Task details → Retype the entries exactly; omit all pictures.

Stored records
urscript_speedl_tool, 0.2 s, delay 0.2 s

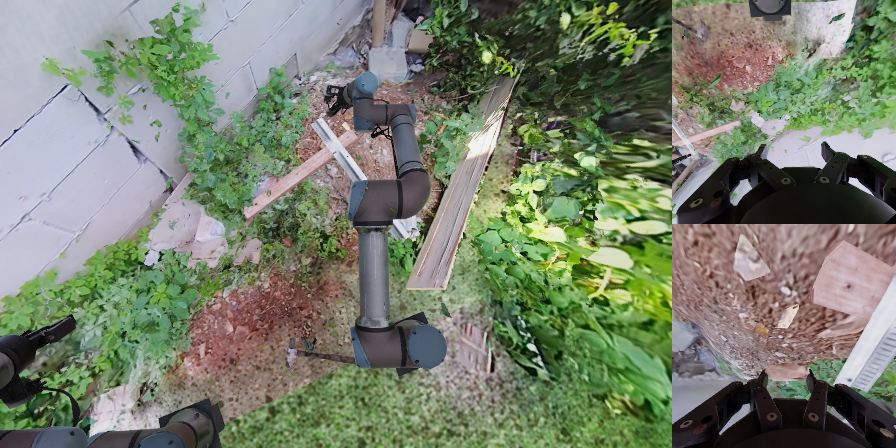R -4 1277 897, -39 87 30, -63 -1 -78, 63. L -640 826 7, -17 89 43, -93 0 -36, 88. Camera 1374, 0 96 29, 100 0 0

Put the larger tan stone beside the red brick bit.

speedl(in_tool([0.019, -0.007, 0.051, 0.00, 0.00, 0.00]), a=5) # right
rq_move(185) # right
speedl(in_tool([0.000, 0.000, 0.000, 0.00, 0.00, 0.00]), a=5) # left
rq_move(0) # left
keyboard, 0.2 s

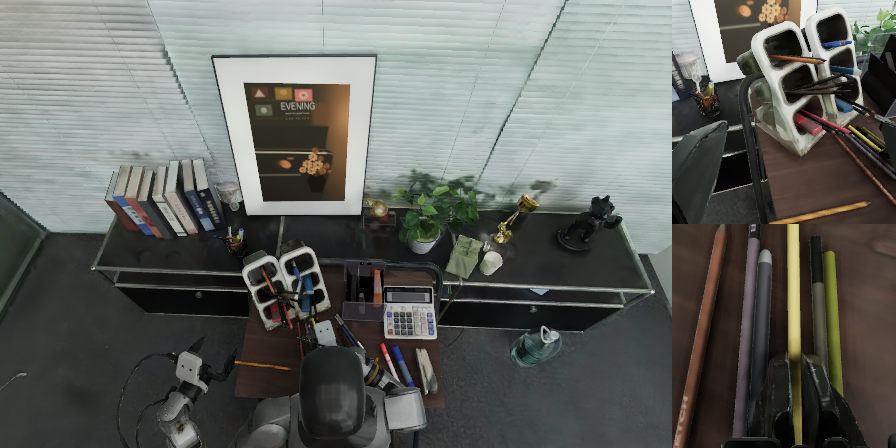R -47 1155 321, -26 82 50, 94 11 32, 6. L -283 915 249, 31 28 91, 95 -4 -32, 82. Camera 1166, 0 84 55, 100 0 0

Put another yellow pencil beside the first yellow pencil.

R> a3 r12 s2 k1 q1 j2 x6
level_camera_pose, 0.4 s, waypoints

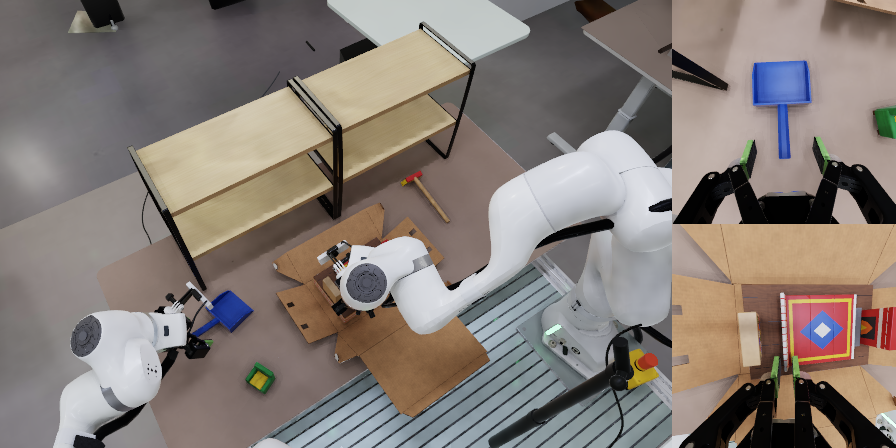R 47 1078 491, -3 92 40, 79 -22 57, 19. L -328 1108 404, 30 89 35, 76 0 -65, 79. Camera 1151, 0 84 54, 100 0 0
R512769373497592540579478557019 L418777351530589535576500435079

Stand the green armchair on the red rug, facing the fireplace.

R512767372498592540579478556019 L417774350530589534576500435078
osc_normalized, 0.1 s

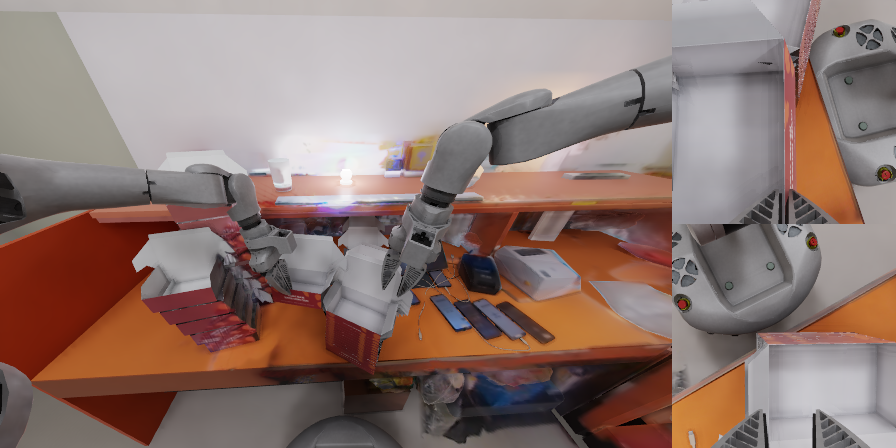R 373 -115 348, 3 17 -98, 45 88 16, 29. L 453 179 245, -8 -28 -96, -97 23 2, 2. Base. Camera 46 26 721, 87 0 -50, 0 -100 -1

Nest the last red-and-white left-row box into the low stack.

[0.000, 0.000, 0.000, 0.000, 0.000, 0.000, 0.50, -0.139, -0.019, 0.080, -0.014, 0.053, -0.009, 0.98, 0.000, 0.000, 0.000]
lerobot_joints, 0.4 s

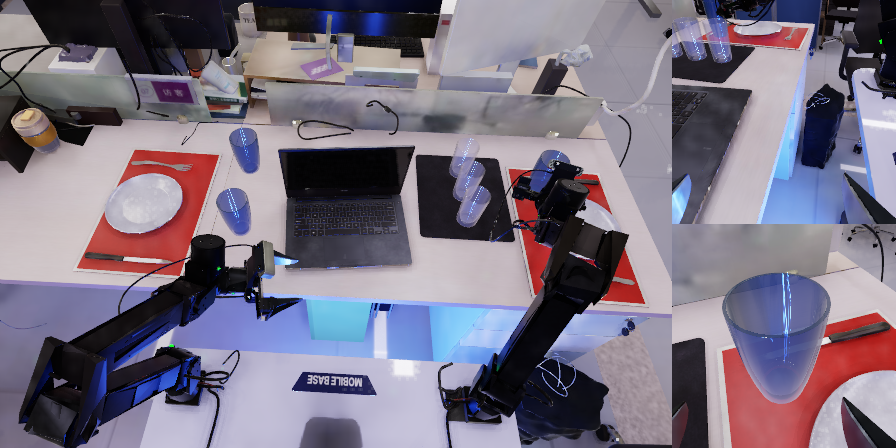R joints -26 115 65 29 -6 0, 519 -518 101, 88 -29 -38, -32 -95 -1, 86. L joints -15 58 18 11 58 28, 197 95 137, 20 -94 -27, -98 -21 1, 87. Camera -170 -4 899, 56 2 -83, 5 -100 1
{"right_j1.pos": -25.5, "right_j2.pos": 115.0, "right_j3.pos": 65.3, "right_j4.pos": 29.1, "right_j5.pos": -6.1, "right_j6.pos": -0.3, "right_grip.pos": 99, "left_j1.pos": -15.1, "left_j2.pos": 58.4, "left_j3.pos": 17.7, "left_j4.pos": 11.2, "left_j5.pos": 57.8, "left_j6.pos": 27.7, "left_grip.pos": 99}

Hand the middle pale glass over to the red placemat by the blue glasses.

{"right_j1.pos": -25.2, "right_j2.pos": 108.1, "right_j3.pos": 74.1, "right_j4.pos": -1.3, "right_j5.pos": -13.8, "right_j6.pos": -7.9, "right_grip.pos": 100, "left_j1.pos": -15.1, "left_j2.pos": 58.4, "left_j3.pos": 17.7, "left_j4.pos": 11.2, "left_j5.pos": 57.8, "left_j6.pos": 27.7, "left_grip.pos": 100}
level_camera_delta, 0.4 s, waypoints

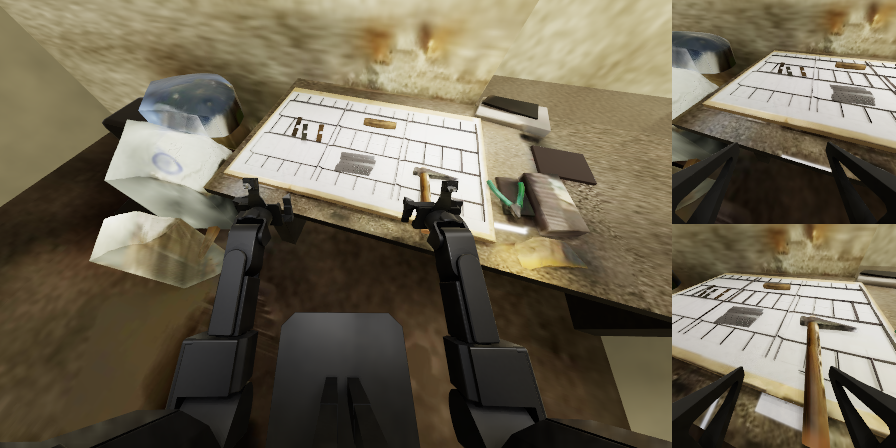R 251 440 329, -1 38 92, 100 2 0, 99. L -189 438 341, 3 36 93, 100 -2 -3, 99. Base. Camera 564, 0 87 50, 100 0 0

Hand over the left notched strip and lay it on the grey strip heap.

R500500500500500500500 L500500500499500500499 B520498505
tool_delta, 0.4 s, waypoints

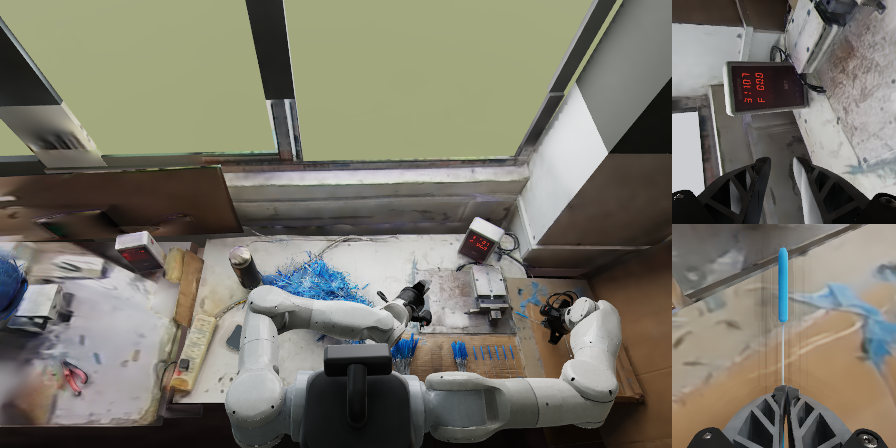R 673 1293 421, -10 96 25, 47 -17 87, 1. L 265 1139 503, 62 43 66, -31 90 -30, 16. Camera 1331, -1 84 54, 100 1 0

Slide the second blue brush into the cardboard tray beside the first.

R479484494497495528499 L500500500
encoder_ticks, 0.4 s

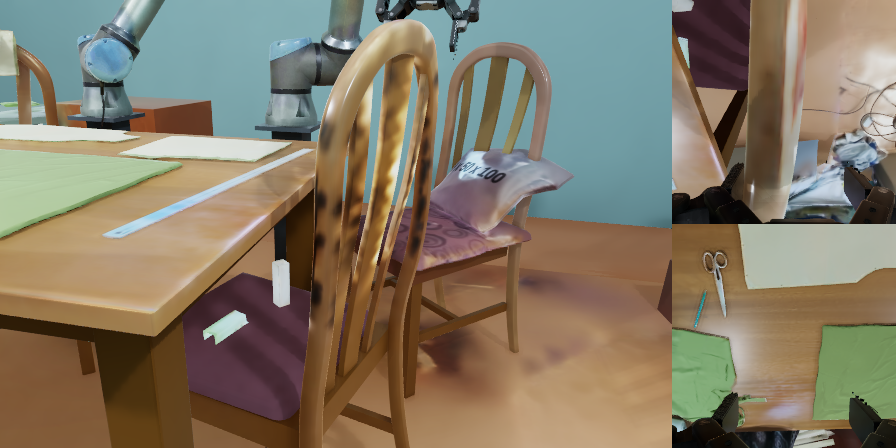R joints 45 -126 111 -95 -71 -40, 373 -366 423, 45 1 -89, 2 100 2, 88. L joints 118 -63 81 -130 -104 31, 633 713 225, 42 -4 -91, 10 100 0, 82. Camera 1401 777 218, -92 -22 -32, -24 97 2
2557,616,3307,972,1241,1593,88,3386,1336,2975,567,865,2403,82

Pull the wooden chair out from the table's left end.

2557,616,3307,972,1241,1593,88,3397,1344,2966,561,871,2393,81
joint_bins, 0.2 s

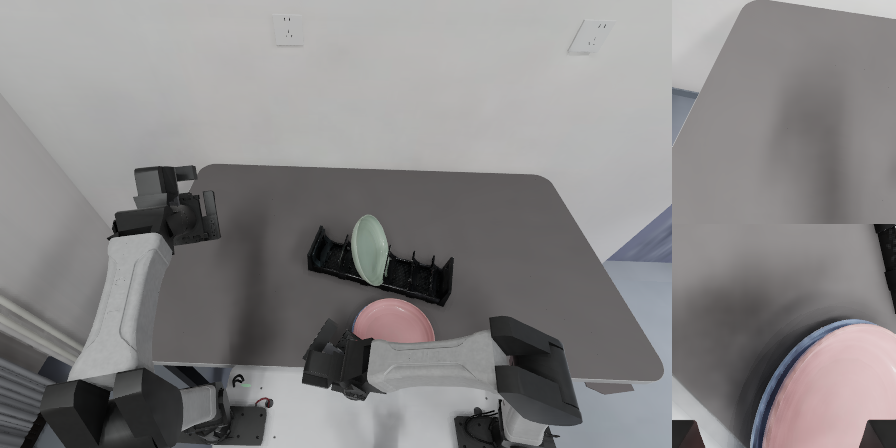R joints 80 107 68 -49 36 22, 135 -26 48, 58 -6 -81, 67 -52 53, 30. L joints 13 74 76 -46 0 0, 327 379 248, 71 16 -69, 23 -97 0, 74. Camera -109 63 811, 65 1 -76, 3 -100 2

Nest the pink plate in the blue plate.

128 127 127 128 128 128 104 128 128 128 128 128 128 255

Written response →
urscript_speedl_tool, 0.2 s, delay 0.2 s

R -4 1277 897, -39 87 30, -63 -1 -78, 63. L -640 826 7, -17 89 43, -93 0 -36, 88. Camera 1374, 0 96 29, 100 0 0

Put the larger tan stone beside the red brick bit.

speedl(in_tool([0.019, -0.007, 0.051, 0.00, 0.00, 0.00]), a=5) # right
rq_move(185) # right
speedl(in_tool([0.000, 0.000, 0.000, 0.00, 0.00, 0.00]), a=5) # left
rq_move(0) # left
keyboard, 0.2 s

R -47 1155 321, -26 82 50, 94 11 32, 6. L -283 915 249, 31 28 91, 95 -4 -32, 82. Camera 1166, 0 84 55, 100 0 0

Put another yellow pencil beside the first yellow pencil.

R> a3 r12 s2 k1 q1 j2 x6
level_camera_pose, 0.4 s, waypoints

R 47 1078 491, -3 92 40, 79 -22 57, 19. L -328 1108 404, 30 89 35, 76 0 -65, 79. Camera 1151, 0 84 54, 100 0 0
R512769373497592540579478557019 L418777351530589535576500435079

Stand the green armchair on the red rug, facing the fireplace.

R512767372498592540579478556019 L417774350530589534576500435078
osc_normalized, 0.1 s

R 373 -115 348, 3 17 -98, 45 88 16, 29. L 453 179 245, -8 -28 -96, -97 23 2, 2. Base. Camera 46 26 721, 87 0 -50, 0 -100 -1

Nest the last red-and-white left-row box into the low stack.

[0.000, 0.000, 0.000, 0.000, 0.000, 0.000, 0.50, -0.139, -0.019, 0.080, -0.014, 0.053, -0.009, 0.98, 0.000, 0.000, 0.000]
lerobot_joints, 0.4 s

R joints -26 115 65 29 -6 0, 519 -518 101, 88 -29 -38, -32 -95 -1, 86. L joints -15 58 18 11 58 28, 197 95 137, 20 -94 -27, -98 -21 1, 87. Camera -170 -4 899, 56 2 -83, 5 -100 1
{"right_j1.pos": -25.5, "right_j2.pos": 115.0, "right_j3.pos": 65.3, "right_j4.pos": 29.1, "right_j5.pos": -6.1, "right_j6.pos": -0.3, "right_grip.pos": 99, "left_j1.pos": -15.1, "left_j2.pos": 58.4, "left_j3.pos": 17.7, "left_j4.pos": 11.2, "left_j5.pos": 57.8, "left_j6.pos": 27.7, "left_grip.pos": 99}

Hand the middle pale glass over to the red placemat by the blue glasses.

{"right_j1.pos": -25.2, "right_j2.pos": 108.1, "right_j3.pos": 74.1, "right_j4.pos": -1.3, "right_j5.pos": -13.8, "right_j6.pos": -7.9, "right_grip.pos": 100, "left_j1.pos": -15.1, "left_j2.pos": 58.4, "left_j3.pos": 17.7, "left_j4.pos": 11.2, "left_j5.pos": 57.8, "left_j6.pos": 27.7, "left_grip.pos": 100}
level_camera_delta, 0.4 s, waypoints

R 251 440 329, -1 38 92, 100 2 0, 99. L -189 438 341, 3 36 93, 100 -2 -3, 99. Base. Camera 564, 0 87 50, 100 0 0

Hand over the left notched strip and lay it on the grey strip heap.

R500500500500500500500 L500500500499500500499 B520498505
tool_delta, 0.4 s, waypoints

R 673 1293 421, -10 96 25, 47 -17 87, 1. L 265 1139 503, 62 43 66, -31 90 -30, 16. Camera 1331, -1 84 54, 100 1 0

Slide the second blue brush into the cardboard tray beside the first.

R479484494497495528499 L500500500
encoder_ticks, 0.4 s

R joints 45 -126 111 -95 -71 -40, 373 -366 423, 45 1 -89, 2 100 2, 88. L joints 118 -63 81 -130 -104 31, 633 713 225, 42 -4 -91, 10 100 0, 82. Camera 1401 777 218, -92 -22 -32, -24 97 2
2557,616,3307,972,1241,1593,88,3386,1336,2975,567,865,2403,82

Pull the wooden chair out from the table's left end.

2557,616,3307,972,1241,1593,88,3397,1344,2966,561,871,2393,81
joint_bins, 0.2 s

R joints 80 107 68 -49 36 22, 135 -26 48, 58 -6 -81, 67 -52 53, 30. L joints 13 74 76 -46 0 0, 327 379 248, 71 16 -69, 23 -97 0, 74. Camera -109 63 811, 65 1 -76, 3 -100 2

Nest the pink plate in the blue plate.

128 127 127 128 128 128 104 128 128 128 128 128 128 255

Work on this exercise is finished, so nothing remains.